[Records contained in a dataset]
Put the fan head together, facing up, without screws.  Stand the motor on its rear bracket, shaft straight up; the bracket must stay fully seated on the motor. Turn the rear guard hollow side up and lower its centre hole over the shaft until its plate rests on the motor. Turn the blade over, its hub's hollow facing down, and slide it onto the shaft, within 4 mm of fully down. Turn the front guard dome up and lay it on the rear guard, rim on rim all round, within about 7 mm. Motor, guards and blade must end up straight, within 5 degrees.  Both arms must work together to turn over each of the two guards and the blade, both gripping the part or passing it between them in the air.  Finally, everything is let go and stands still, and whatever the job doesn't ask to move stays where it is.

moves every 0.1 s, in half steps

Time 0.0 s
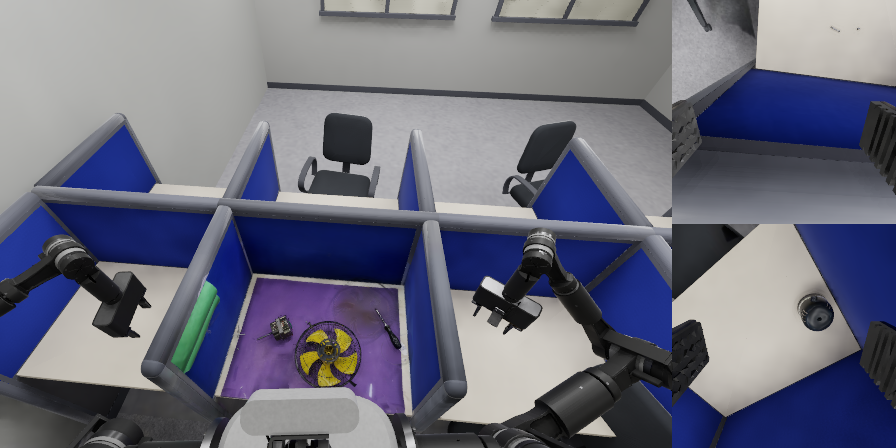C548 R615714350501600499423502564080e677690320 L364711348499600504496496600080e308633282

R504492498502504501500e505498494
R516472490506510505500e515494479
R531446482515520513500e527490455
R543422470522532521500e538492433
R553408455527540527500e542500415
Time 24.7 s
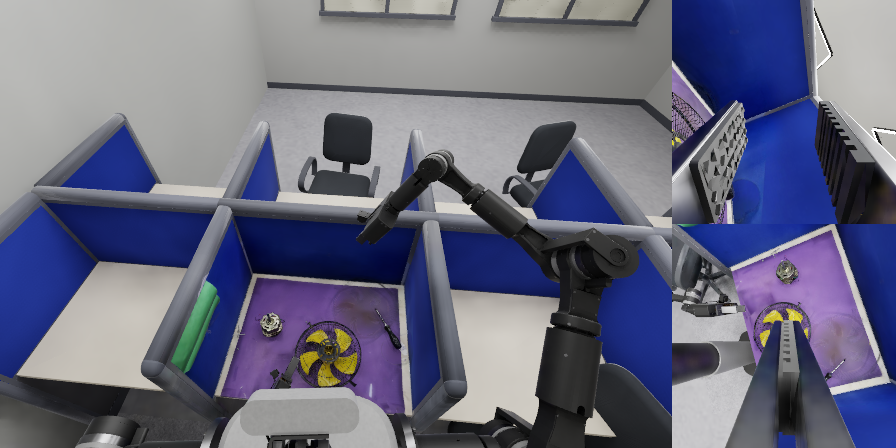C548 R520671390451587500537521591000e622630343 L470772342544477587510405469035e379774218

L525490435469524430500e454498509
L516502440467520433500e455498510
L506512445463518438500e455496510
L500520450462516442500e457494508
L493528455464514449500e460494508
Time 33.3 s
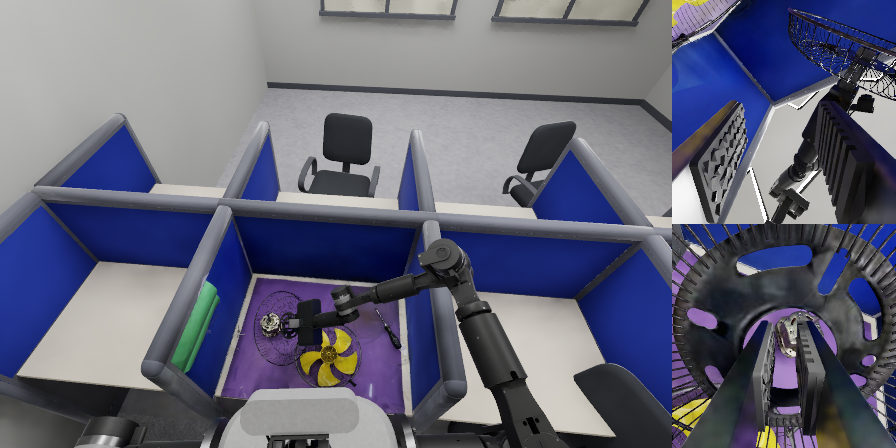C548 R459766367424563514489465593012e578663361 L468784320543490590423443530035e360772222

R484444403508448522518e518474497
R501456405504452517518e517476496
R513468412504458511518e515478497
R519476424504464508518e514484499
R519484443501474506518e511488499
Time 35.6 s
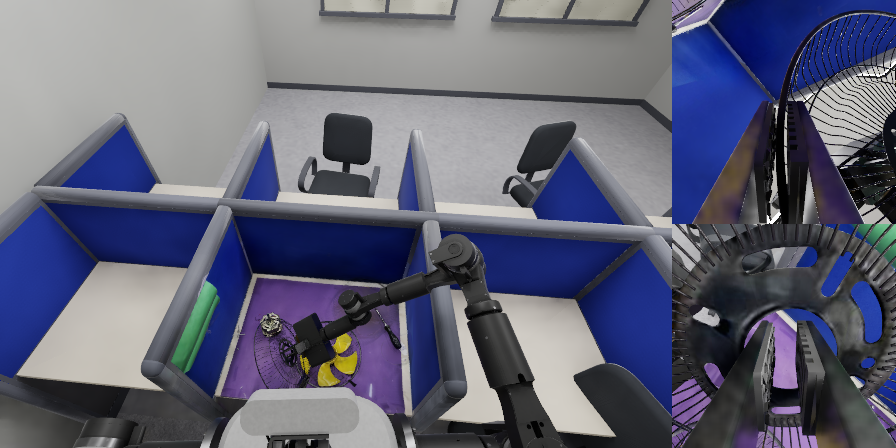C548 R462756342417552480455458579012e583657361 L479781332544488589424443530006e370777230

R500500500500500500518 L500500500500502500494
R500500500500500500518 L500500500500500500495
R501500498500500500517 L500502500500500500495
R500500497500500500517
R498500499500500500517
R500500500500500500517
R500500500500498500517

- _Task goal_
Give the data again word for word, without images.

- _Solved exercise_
Put the fan head together, facing up, without screws.  Stand the motor on its rear bracket, shaft straight up; the bracket must stay fully seated on the motor. Turn the rear guard hollow side up and lower its centre hole over the shaft until its plate rests on the motor. Turn the blade over, its hub's hollow facing down, and slide it onto the shaft, within 4 mm of fully down. Turn the front guard dome up and lay it on the rear guard, rim on rim all round, within about 7 mm. Motor, guards and blade must end up straight, within 5 degrees.  Both arms must work together to turn over each of the two guards and the blade, both gripping the part or passing it between them in the air.  Finally, everything is let go and stands still, and whatever the job doesn't ask to move stays where it is.

moves every 0.1 s, in half steps

Time 0.0 s
C548 R615714350501600499423502564080e677690320 L364711348499600504496496600080e308633282

R504492498502504501500e505498494
R516472490506510505500e515494479
R531446482515520513500e527490455
R543422470522532521500e538492433
R553408455527540527500e542500415
Time 24.7 s
C548 R520671390451587500537521591000e622630343 L470772342544477587510405469035e379774218

L525490435469524430500e454498509
L516502440467520433500e455498510
L506512445463518438500e455496510
L500520450462516442500e457494508
L493528455464514449500e460494508
Time 33.3 s
C548 R459766367424563514489465593012e578663361 L468784320543490590423443530035e360772222

R484444403508448522518e518474497
R501456405504452517518e517476496
R513468412504458511518e515478497
R519476424504464508518e514484499
R519484443501474506518e511488499
Time 35.6 s
C548 R462756342417552480455458579012e583657361 L479781332544488589424443530006e370777230

R500500500500500500518 L500500500500502500494
R500500500500500500518 L500500500500500500495
R501500498500500500517 L500502500500500500495
R500500497500500500517
R498500499500500500517
R500500500500500500517
R500500500500498500517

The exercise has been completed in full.